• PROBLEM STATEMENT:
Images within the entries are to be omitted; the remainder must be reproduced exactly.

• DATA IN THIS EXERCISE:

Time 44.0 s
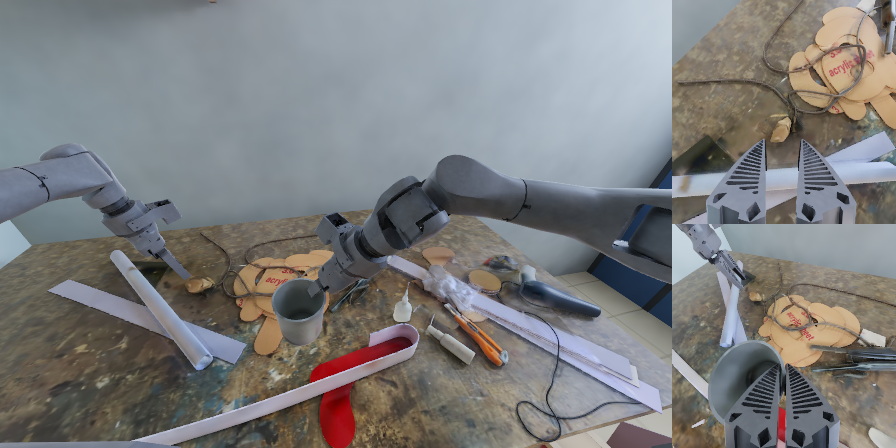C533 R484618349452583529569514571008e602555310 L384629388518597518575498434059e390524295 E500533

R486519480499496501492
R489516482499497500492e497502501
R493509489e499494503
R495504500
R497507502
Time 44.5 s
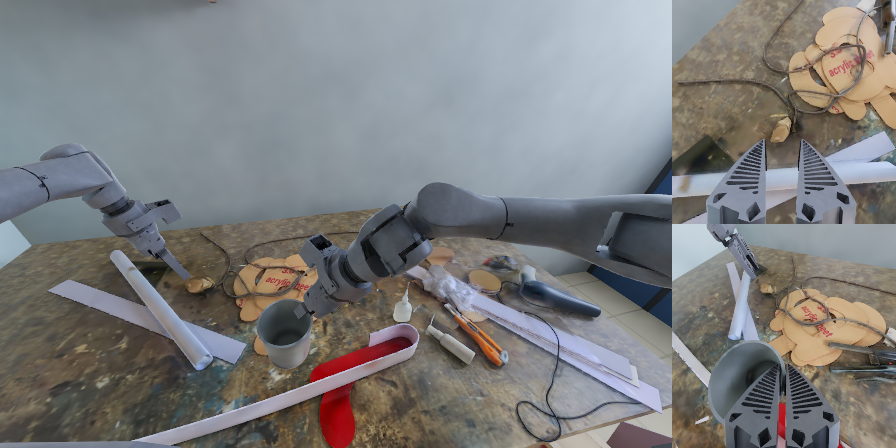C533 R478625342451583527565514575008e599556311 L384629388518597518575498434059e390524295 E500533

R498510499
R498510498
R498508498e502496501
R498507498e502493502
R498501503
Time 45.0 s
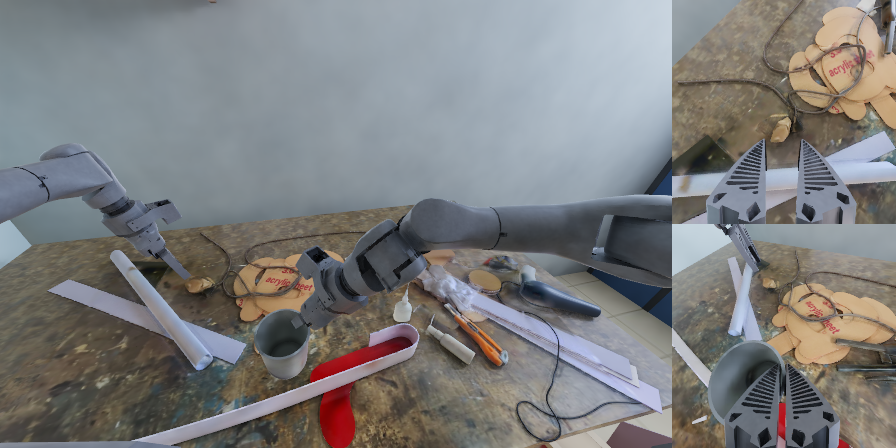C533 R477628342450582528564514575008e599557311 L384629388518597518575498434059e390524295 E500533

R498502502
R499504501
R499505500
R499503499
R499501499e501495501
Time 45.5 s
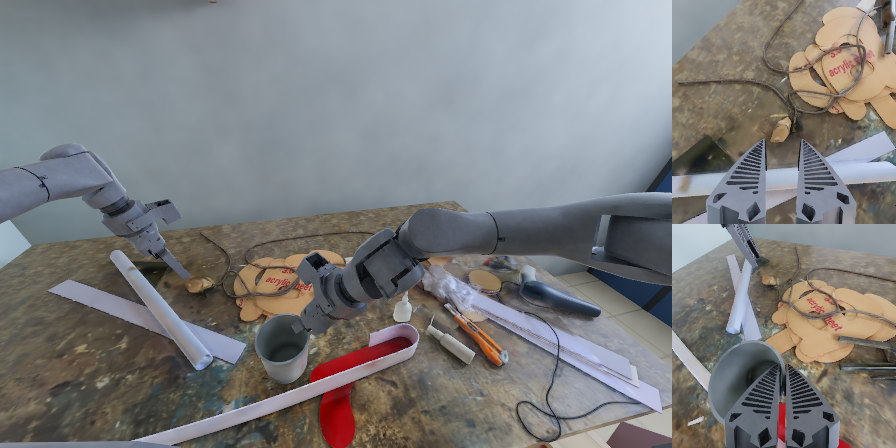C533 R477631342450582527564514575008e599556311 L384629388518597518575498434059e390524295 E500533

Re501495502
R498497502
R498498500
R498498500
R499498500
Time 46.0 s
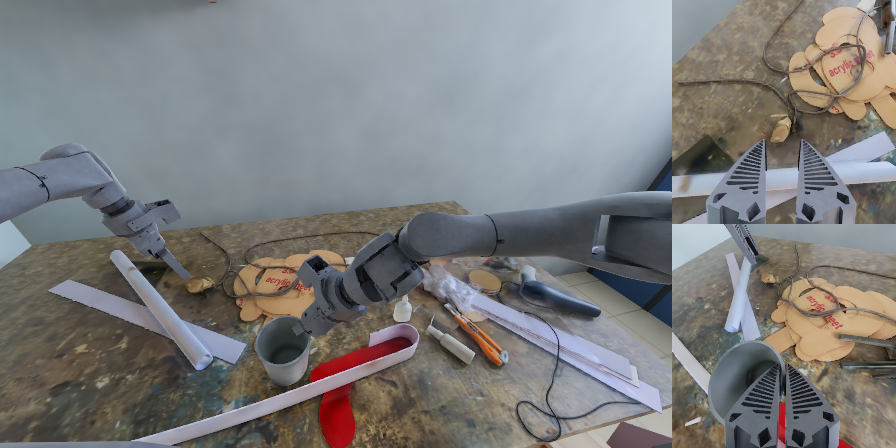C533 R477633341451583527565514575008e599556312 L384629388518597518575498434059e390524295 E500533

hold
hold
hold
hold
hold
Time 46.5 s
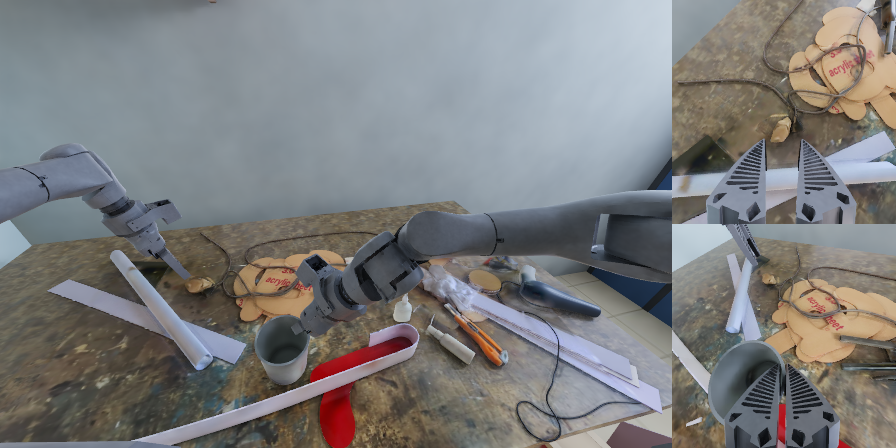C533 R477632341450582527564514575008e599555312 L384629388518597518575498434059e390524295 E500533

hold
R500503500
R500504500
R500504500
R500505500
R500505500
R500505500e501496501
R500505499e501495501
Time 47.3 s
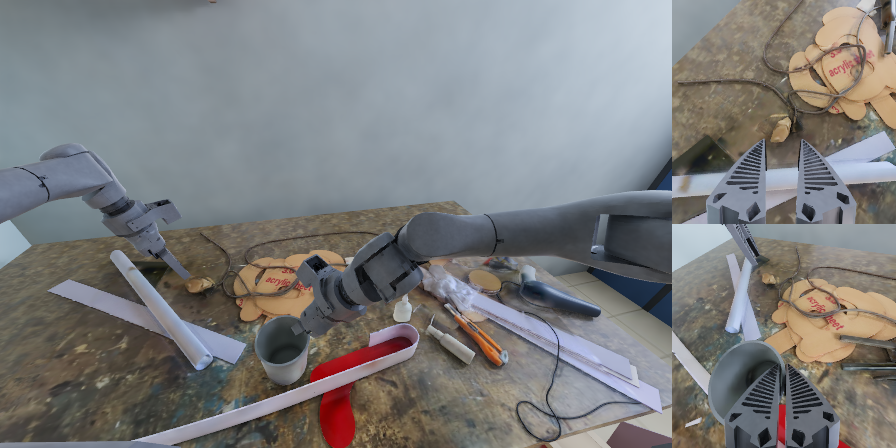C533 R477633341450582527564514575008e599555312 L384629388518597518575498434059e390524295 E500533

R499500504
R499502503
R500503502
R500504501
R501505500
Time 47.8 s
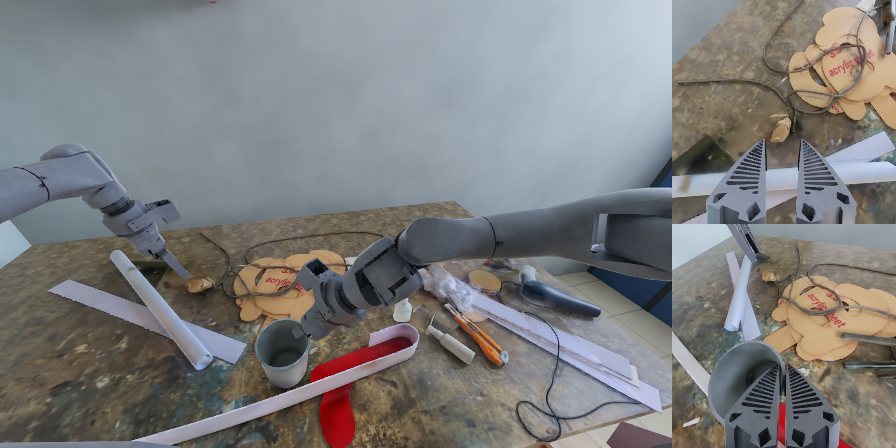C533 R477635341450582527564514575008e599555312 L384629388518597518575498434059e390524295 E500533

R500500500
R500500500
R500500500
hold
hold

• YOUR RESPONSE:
Time 44.0 s
C533 R484618349452583529569514571008e602555310 L384629388518597518575498434059e390524295 E500533

R486519480499496501492
R489516482499497500492e497502501
R493509489e499494503
R495504500
R497507502
Time 44.5 s
C533 R478625342451583527565514575008e599556311 L384629388518597518575498434059e390524295 E500533

R498510499
R498510498
R498508498e502496501
R498507498e502493502
R498501503
Time 45.0 s
C533 R477628342450582528564514575008e599557311 L384629388518597518575498434059e390524295 E500533

R498502502
R499504501
R499505500
R499503499
R499501499e501495501
Time 45.5 s
C533 R477631342450582527564514575008e599556311 L384629388518597518575498434059e390524295 E500533

Re501495502
R498497502
R498498500
R498498500
R499498500
Time 46.0 s
C533 R477633341451583527565514575008e599556312 L384629388518597518575498434059e390524295 E500533

hold
hold
hold
hold
hold
Time 46.5 s
C533 R477632341450582527564514575008e599555312 L384629388518597518575498434059e390524295 E500533

hold
R500503500
R500504500
R500504500
R500505500
R500505500
R500505500e501496501
R500505499e501495501
Time 47.3 s
C533 R477633341450582527564514575008e599555312 L384629388518597518575498434059e390524295 E500533

R499500504
R499502503
R500503502
R500504501
R501505500
Time 47.8 s
C533 R477635341450582527564514575008e599555312 L384629388518597518575498434059e390524295 E500533

R500500500
R500500500
R500500500
hold
hold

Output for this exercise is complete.